The graph of $\ y=(-2)^x$ When I attempt to graph the function $\ y=(-2)^x$, all that is output is a point at (1,0). Why won't my calculator graph anything further? Does this graph exist? What does it look like?
 A: $(-2)^x$ is only a real number when $x$ is an fraction with odd denominator. This is because $(-2)^x = e^{x\log(-2)} = e^{x[\log(2)+(2k+1)i\pi]} = e^{x\log(2)}\cdot e^{(2k+1)i\pi x} = 2^x\left[ \cos((2k+1)\pi x) + i\sin((2k+1)\pi x) \right]$.
This number is real if and only if $\sin((2k+1)\pi x) = 0$, which means that the argument of $\sin$ should be an integer multiple of $\pi$, i.e. $(2k+1)\pi x = n\pi \Rightarrow x = \frac{n}{2k+1}$ for integers $n,k$.
In complex algebra, since there are multiple $p$-th roots, we tend to choose $x^{1/p}$ to be the principal root, which is not a real number when $x$ is real and $p>1$. Thus, in light of this, $(-2)^x$ is only real when $x$ is a fraction whose denominator is $1$, in other words, an integer. Since the function is only real for a (relatively) small subset of real numbered inputs, most graphing utilities won't show a curve.

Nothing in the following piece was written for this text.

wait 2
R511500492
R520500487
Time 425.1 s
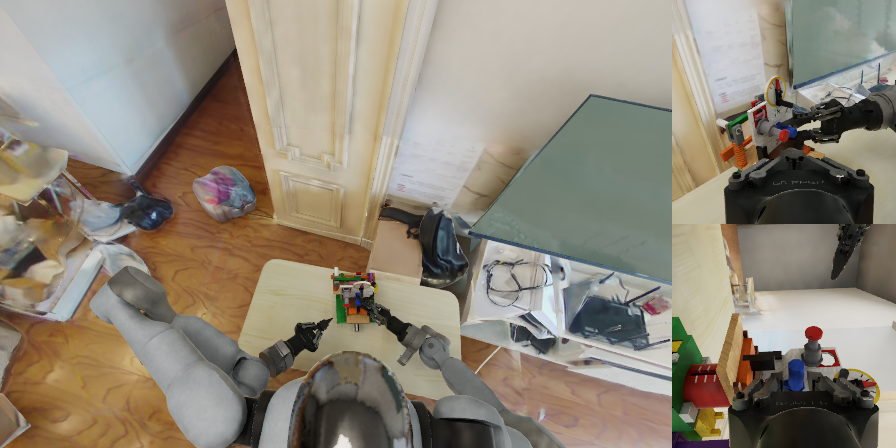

If you want to see the full curve with real and complex parts, you can input $(-2)^x$ into WolframAlpha.
A: The fundamental problem here is one of domain.  Recall that a function is a way of mapping points or objects in one set (the domain) to points or objects in another set (the codomain).  We might write
$$ f : X \to Y, $$
which says that $f$ is function with domain $X$ and codomain $Y$.  The graph of $f$ is then a subset of the Cartesian product $X\times Y$.  Formally,
$$ X\times Y := \{ (x,f(x)) : x\in X \}. $$
In English, this is the set of all tuples or ordered pairs $(x,y)$ such that $x$ is an element of the domain of $f$ and $y = f(x)$ is the point in the range of $f$ that $x$ gets sent to.  Because human beings have highly evolved visual processing systems, we often draw graphs in an attempt to gain better insight.  This is particularly easy to do when the domain and codomain are both the real numbers, because we can draw a pair of vertical axes, and treat the points of the graph as points in the plane.
So, what does this have to do with anything?
When we try to define a function by the formula $f(x) = (-2)^x$, we first have to determine what kinds of objects we can feed to this function—that is, what is the domain?
Typically, we like to work with real numbers.  Indeed, unless told to do otherwise, this is likely what you calculator is doing.  Unfortunately, this function is not typically defined for most real numbers.  It is well defined for integers, and is fine for rational numbers with odd denominators, but starts to have heartburn when you feed it rational numbers with even denominators, and pretty much gives up on irrational numbers.
The problem, more or less, is that if $n$ is an integer, then the function $y \mapsto y^{2n}$ will only output positive numbers.  Unfortunately, this means that there are no numbers $x$ and $n$ (with $n$ and integer) such that $-2 = y^{2n}$.  Taking inverses, this means that $(-2)^{\frac{1}{2n}} = \sqrt[2n]{-2} = y$ is not defined.  By extension, if $n$ is an integer, then
$$ f\left( \frac{m}{2n} \right) = (-2)^{\frac{m}{2n}} = \sqrt[2n]{-2}^m $$
is undefined.  The problems are even worse for irrational numbers—there isn't even a good way of defining $(-2)^x$ for an arbitrary irrational number without being rather sneaky.
Therefore, as a function with real numbers as its domain, $f(x) = (-2)^x$ is going to be a royal pain to graph.  You could, I suppose, graph a large set of points of the form $(x,(-2)^x)$ where $x$ is a rational number with odd denominator, but you wouldn't be able to "connect the dots" in any meaningful way (i.e. the function is quite discontinuous).
On the other hand, if we allow ourselves to work with complex numbers instead of real numbers, there are things that can be done (though not without difficulty).  As AlexanderJ93 seems to have addressed this point while I was typing, I will simply refer you to his answer.